SFA: A Robust Sparse Fractal Array for Estimating the Directions of Arrival of Signals

Abstract

In correlation-based processing, sparse arrays offer the capacity to resolve a greater number of uncorrelated sources than physical sensors due to the considerable breadth of their difference coarrays, originating from variations in the locations of elements. Consequently, there is significant interest in devising sparse arrays with sizable difference coarrays and expanding the analysis to encompass additional array characteristics like symmetry, resilience, and cost-effective engineering. We present a scalable and systematic methodology for designing large sparse arrays. Considering several attributes and factors, we can address Fractal arrays that were used for low-side lobe antenna array designing and have very low degrees of freedom; hence, sparsity is introduced to design a hole-free difference coarray which not only increases the number of degrees of freedom in fractal arrays but also aids in better beamforming applications and enhanced DoA results due to regularization in coarrays.

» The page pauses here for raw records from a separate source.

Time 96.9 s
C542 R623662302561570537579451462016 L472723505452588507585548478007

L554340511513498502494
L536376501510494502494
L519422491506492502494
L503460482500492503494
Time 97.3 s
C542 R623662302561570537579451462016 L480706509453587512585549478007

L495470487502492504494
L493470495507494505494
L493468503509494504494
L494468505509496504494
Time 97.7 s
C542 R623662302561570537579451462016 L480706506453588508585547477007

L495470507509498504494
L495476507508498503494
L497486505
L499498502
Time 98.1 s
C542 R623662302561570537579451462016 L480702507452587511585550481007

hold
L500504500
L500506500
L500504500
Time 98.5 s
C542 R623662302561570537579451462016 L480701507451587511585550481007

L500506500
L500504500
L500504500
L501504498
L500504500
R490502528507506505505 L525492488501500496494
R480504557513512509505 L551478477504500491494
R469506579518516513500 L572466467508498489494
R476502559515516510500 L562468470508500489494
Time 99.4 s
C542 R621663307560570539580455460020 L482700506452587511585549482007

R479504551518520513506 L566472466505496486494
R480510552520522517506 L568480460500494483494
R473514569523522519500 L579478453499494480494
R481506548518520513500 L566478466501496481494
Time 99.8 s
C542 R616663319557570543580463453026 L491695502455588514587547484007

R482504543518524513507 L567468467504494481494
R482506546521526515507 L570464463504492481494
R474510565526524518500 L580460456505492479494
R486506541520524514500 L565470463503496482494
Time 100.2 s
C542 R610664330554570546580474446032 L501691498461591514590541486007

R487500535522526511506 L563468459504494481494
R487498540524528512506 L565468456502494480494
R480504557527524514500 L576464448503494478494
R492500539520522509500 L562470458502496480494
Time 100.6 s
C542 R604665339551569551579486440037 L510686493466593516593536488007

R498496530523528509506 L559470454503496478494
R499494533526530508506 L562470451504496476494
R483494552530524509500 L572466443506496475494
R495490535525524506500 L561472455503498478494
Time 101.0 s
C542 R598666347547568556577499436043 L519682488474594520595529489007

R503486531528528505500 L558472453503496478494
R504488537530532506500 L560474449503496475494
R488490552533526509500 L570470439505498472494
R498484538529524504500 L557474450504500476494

We develop an innovative sparse fractal array to enhance the accuracy of DoA estimation for predicting a maximum number of uncorrelated sources with a minimum possible actual sensors. First, the 1D sparse fractal array is constructed and then it is extended to a 2D sparse fractal array for both azimuth and elevation angle estimation. Comprehensive robustness analysis is conducted on the proposed sparse fractal array, encompassing one-dimensional (1D) and two-dimensional (2D) configurations, in response to sensor failures. RMSE analysis shows that the proposed 1D and 2D arrays possess the minimum error when used for direction estimation.